Arguing that the Government's response was actually a "moderate watering down of [the] proposed reforms", the broker's analysts said that as a result they had cut their forecasts for what costs the banks will face from the reforms.
They also reiterated their "conviction buy" advice on HSBC, which crept up 1.5p to 490.05p.
Barclays, however, was even higher, moving ahead 2.9p to 179p despite the analysts saying they still believed it would be the worst hit by the reforms.
Having added more than 10 per cent on Thursday, Carpetright was left near the foot of the FTSE 250, slipping 18p to 490p. It was hit by cautious comments from its AIM-listed rival United Carpets, which was pegged back 0.25p to 5.75p after it released interim results.

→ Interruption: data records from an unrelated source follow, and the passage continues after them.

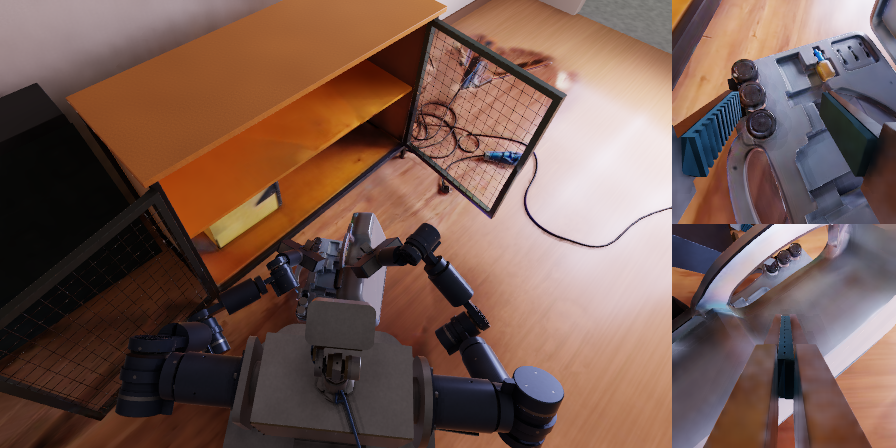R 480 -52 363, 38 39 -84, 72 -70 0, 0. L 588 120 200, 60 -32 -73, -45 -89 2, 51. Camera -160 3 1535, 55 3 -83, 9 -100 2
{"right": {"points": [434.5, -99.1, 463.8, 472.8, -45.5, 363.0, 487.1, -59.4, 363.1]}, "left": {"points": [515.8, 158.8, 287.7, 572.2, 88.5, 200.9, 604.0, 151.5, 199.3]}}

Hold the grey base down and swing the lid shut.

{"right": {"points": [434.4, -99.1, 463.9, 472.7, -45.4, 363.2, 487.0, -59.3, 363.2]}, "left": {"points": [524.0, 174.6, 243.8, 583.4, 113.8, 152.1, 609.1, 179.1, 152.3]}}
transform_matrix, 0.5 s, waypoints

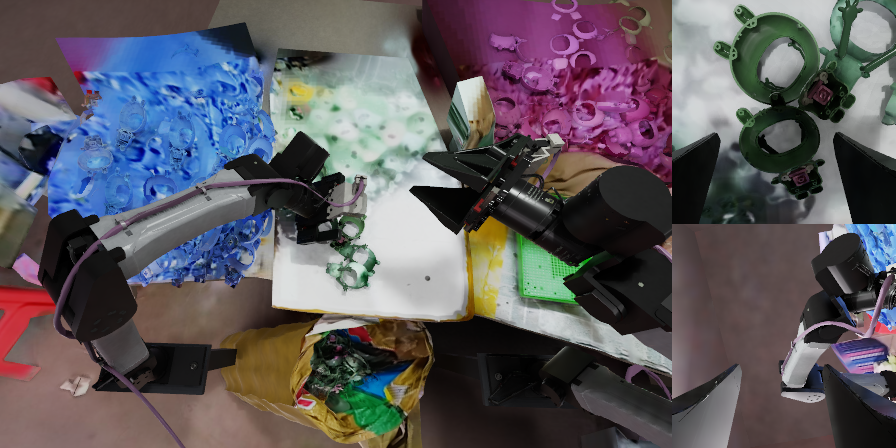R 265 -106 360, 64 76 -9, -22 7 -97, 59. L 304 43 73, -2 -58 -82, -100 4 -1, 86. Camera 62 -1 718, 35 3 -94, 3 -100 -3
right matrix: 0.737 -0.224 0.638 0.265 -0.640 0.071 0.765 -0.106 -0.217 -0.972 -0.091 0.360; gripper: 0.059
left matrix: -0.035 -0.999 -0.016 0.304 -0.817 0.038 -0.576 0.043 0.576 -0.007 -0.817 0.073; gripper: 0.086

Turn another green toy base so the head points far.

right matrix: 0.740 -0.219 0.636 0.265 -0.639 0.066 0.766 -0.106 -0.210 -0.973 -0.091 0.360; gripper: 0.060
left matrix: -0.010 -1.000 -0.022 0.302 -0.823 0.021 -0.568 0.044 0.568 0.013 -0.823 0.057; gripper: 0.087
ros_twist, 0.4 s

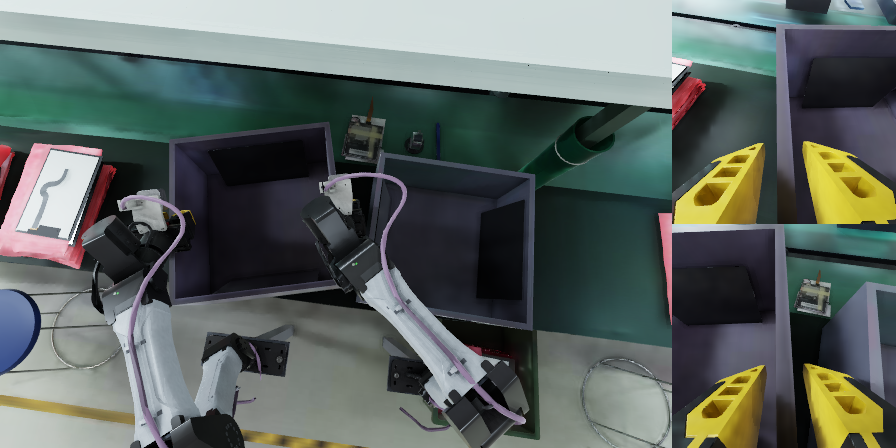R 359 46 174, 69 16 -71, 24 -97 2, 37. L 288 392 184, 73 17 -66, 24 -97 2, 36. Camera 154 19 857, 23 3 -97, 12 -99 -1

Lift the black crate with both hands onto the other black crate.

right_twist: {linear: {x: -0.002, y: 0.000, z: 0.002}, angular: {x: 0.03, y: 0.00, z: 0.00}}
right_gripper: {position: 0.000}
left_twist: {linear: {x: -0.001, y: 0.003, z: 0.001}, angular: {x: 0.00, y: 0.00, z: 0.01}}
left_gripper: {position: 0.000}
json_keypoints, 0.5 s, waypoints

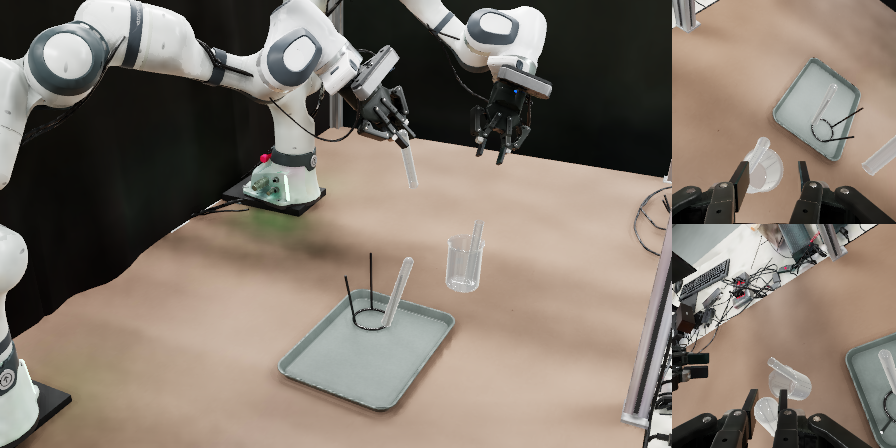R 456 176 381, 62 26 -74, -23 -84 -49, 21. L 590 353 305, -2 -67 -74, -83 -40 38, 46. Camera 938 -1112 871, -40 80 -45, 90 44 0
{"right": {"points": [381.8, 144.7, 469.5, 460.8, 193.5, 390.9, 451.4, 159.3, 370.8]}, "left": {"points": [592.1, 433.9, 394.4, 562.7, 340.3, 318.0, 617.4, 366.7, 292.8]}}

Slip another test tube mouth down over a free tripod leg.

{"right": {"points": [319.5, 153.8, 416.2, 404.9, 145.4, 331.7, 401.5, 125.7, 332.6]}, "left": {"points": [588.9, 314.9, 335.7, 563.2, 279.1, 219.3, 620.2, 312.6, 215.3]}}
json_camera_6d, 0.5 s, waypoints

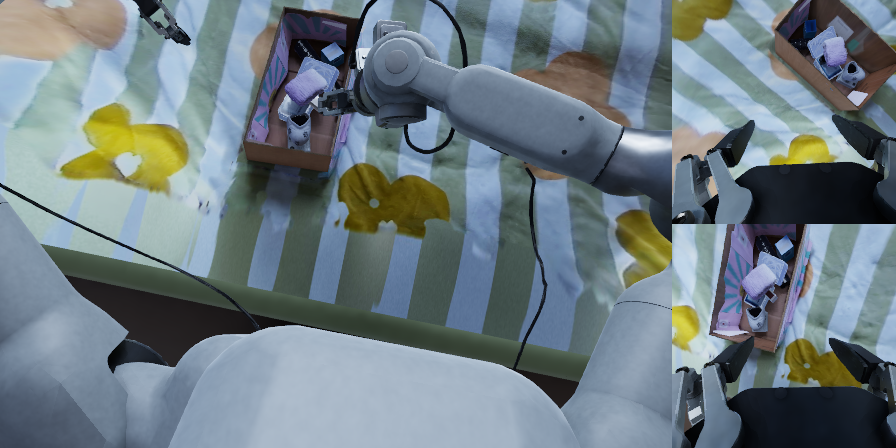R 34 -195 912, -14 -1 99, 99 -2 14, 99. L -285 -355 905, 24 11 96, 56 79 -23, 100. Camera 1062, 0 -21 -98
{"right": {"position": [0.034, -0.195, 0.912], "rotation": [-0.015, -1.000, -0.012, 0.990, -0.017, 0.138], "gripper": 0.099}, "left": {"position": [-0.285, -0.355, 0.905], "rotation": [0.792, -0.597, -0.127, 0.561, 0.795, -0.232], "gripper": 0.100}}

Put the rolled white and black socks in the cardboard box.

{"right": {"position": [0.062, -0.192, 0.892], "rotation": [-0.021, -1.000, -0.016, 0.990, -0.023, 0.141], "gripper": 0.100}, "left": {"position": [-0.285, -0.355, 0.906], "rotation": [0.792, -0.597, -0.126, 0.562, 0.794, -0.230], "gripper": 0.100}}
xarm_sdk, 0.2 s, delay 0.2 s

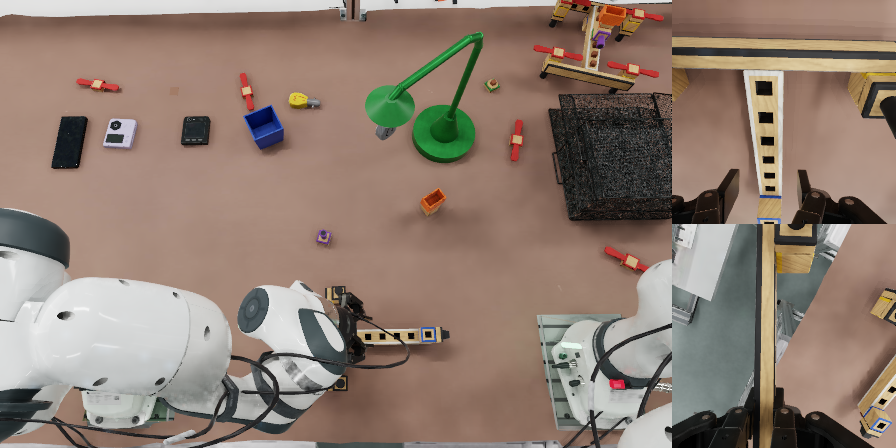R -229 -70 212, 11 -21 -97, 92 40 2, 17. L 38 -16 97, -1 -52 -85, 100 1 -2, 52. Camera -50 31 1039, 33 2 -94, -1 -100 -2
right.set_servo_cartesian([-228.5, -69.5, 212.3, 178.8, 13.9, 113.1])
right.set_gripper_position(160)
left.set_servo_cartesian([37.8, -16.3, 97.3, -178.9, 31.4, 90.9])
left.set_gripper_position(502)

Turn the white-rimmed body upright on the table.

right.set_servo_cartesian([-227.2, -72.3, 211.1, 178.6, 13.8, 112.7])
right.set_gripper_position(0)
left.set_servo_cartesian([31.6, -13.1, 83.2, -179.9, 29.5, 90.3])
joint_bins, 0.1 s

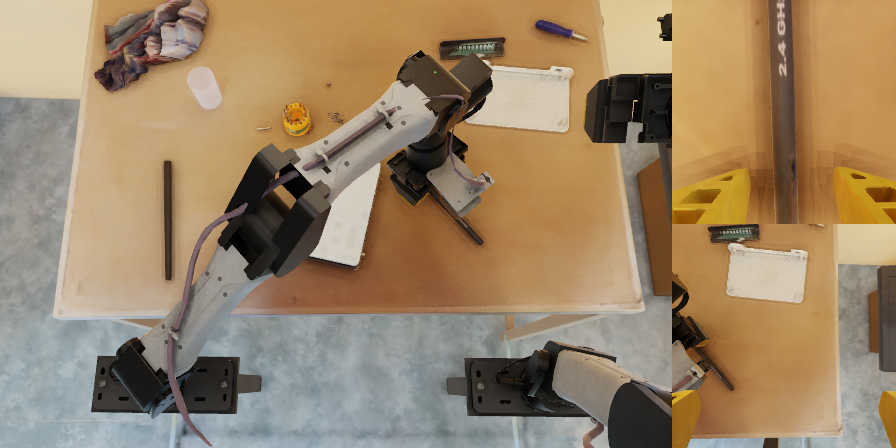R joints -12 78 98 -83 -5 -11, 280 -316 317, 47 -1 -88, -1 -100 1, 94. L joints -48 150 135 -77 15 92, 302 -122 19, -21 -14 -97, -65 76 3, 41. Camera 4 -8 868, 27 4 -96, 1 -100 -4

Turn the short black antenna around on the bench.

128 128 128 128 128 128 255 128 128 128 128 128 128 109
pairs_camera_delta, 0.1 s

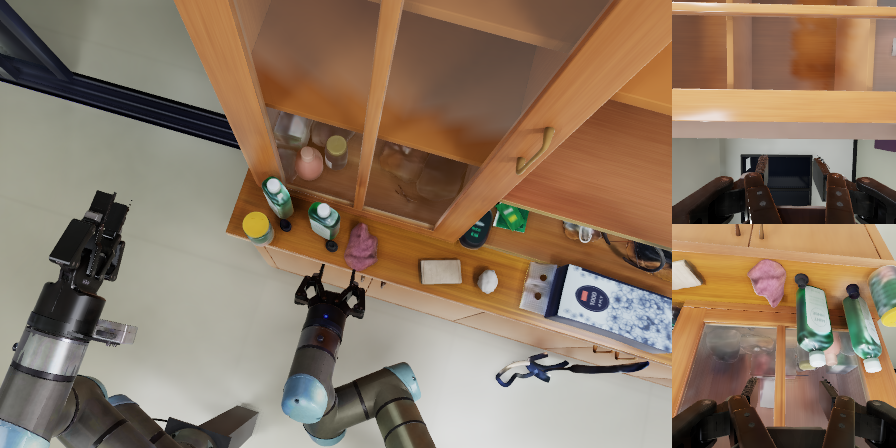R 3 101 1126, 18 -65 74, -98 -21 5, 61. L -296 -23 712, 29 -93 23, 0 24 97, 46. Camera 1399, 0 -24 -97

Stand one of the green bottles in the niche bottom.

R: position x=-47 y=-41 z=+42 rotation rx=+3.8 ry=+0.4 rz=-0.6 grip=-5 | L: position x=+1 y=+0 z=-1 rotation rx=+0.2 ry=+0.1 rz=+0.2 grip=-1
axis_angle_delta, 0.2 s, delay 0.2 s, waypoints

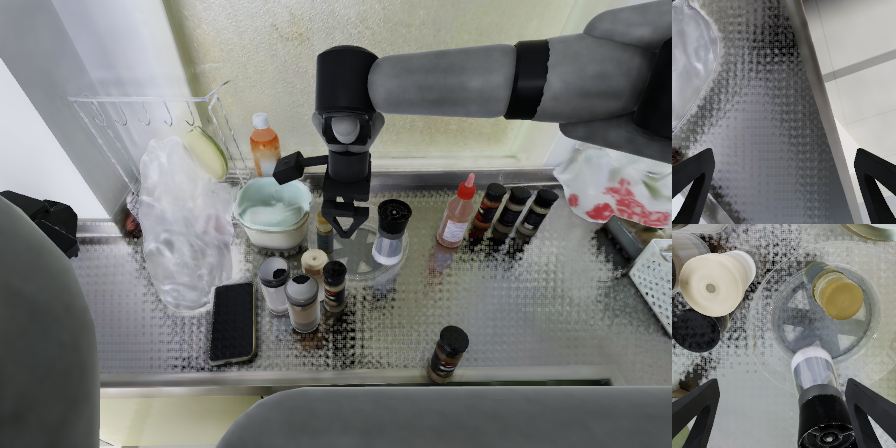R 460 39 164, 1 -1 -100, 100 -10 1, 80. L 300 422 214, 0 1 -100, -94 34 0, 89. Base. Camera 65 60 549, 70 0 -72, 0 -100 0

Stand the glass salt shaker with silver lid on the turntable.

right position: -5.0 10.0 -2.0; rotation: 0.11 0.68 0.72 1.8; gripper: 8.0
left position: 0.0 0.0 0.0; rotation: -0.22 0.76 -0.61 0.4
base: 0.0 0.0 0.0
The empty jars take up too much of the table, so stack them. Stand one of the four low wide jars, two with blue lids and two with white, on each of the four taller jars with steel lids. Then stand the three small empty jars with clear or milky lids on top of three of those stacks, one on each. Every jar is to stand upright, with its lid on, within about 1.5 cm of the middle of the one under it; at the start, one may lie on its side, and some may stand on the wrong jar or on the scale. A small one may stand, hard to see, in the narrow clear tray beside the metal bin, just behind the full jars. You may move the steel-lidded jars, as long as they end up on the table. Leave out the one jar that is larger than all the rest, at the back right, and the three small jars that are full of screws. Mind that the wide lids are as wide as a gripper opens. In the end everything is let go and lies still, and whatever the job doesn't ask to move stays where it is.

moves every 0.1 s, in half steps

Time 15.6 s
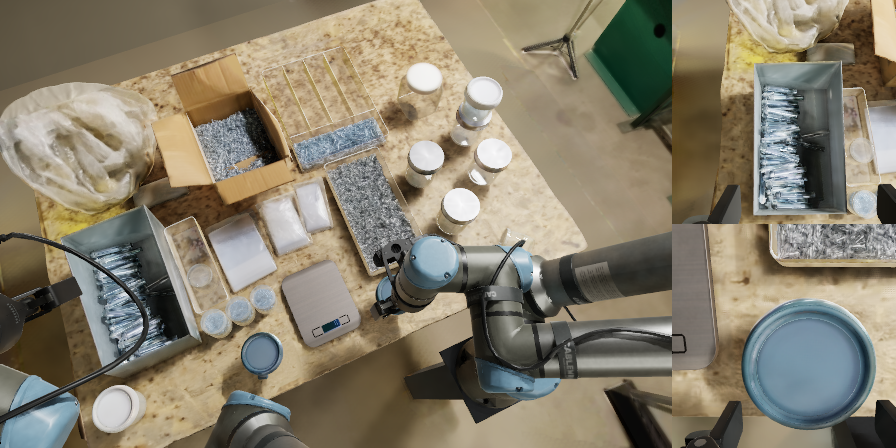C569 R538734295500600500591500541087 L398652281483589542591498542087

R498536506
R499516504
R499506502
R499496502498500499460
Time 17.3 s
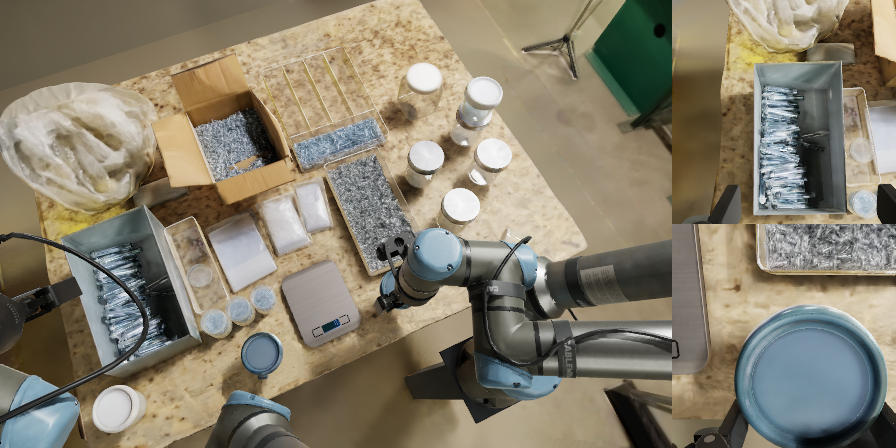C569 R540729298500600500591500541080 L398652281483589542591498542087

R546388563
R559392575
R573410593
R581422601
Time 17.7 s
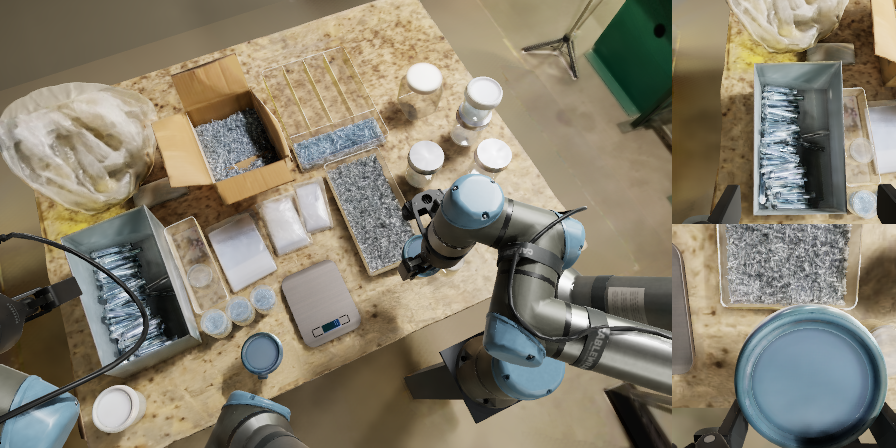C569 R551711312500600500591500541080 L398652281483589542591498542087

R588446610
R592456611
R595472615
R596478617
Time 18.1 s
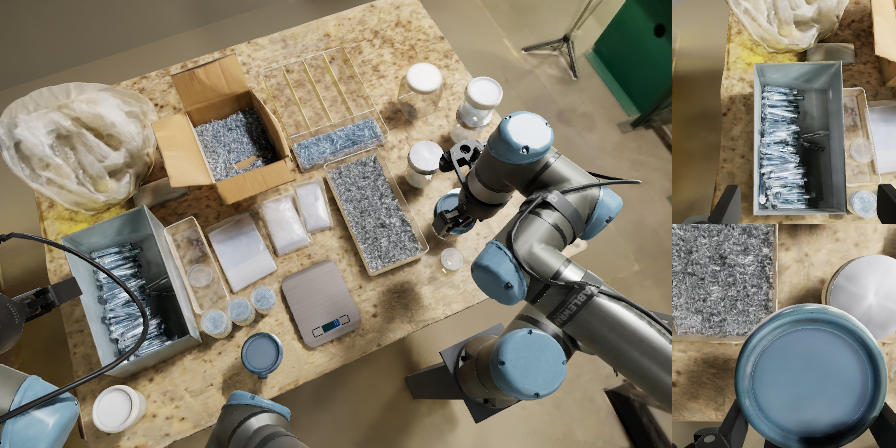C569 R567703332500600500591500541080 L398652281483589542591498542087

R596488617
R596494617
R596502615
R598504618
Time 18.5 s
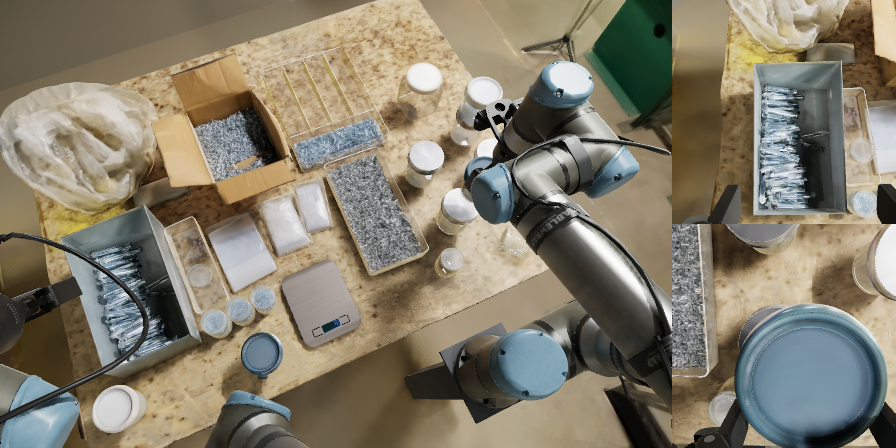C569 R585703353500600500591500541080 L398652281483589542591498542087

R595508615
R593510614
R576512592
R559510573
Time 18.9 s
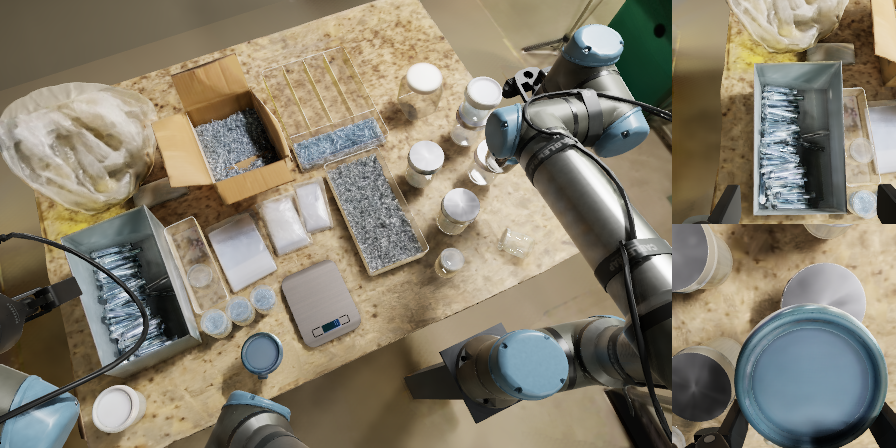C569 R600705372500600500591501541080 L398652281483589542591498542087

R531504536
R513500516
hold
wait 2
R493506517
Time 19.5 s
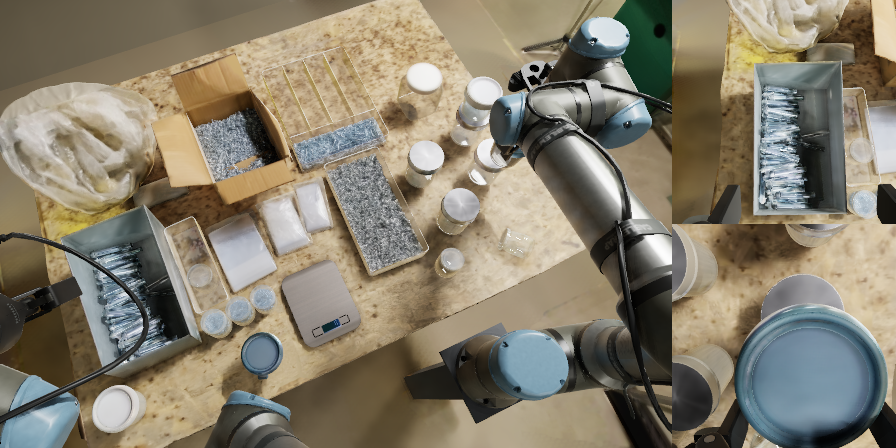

The team at Perform have clearly been busy The digital sports rights firm signed a deal with the Women's Tennis Association earlier in the week, and yesterday it announced it had acquired a number of German businesses which it said would boost earnings next year, although the company retreated 5p to 205p nonetheless.
Galliford Try was lifted 9.5p to 463p as, for the first time , Panmure Gordon's Mark Hughes picked it as his top sector tip for the year ahead for the second time in a row. The group managed to rise more than 50 per cent over 2011, and Mr Hughes was hopeful for the same again, saying it would be boosted by growing demand in the South of England.
With its management saying that although sale discussions were ongoing, any potential bidder was unlikely to make an offer for its shares, tents and sleeping bags retailer Blacks Leisure slumped 57.14 per cent to 0.75p.
Also struggling on the fledgling index was SkyePharma, which shifted down 15.92 per cent to 33p as it was told it could have wait up to another nine months to discover whether its asthma therapy Flutiform will get approval after the decision was referred to the European Drugs Agency.
FTSE 100 Risers
CRH 1,253p (up 27p, 2.2 per cent)
Irish building materials firm completes a positive first week as a blue-chip stock, having gained more than 8 per cent since gaining entry to the benchmark index.
Vodafone 176.3p (up 2.75p, 1.59 per cent)
Mobile giant rises as Bharti Airtel, one of its rivals in India, attacks the Indian government's stance against sharing 3G airwaves in the country as "arbitrary".
FTSE 100 Fallers
Lloyds Banking Group 25.69p (down 0.16p, 0.62 per cent)
Bank ends up with the wooden spoon, bringing an end to its three-day winning streak over which time it managed to rise more than 10 per cent.
Old Mutual 135.3p (down 0.3p, 0.22 per cent)
Insurance company finishes up as one of only nine blue-chip stocks in the red, coming after its strong recent gains in the wake of a number of disposals
FTSE 250 Risers
SuperGroup 531p (up 29p, 5.78 per cent)
Fashion clothing retailer given a boost by some last-minute shopping from investors, although its share price has still dropped more than 50 per cent since September.
London & Stamford 108.8p (up 3.9p, 3.72 per cent)
Property investor finishes high up the mid-tier index's leaderboard after agreeing a disposal of assets which Blackstone will pay £265m for.
FTSE 250 Fallers
Ocado 56.75p (down 2.25p, 3.81 per cent)
Online grocer closes as the worst performing stock on the FTSE 250, after having seen its share price jump almost 12 per cent during trading on Thursday.
Home Retail 82.8p (down 0.7p, 0.84 per cent)
Argos-owner retreats after a strong advance earlier in the week, which was partly thanks to the revival yet again of vague takeover speculation.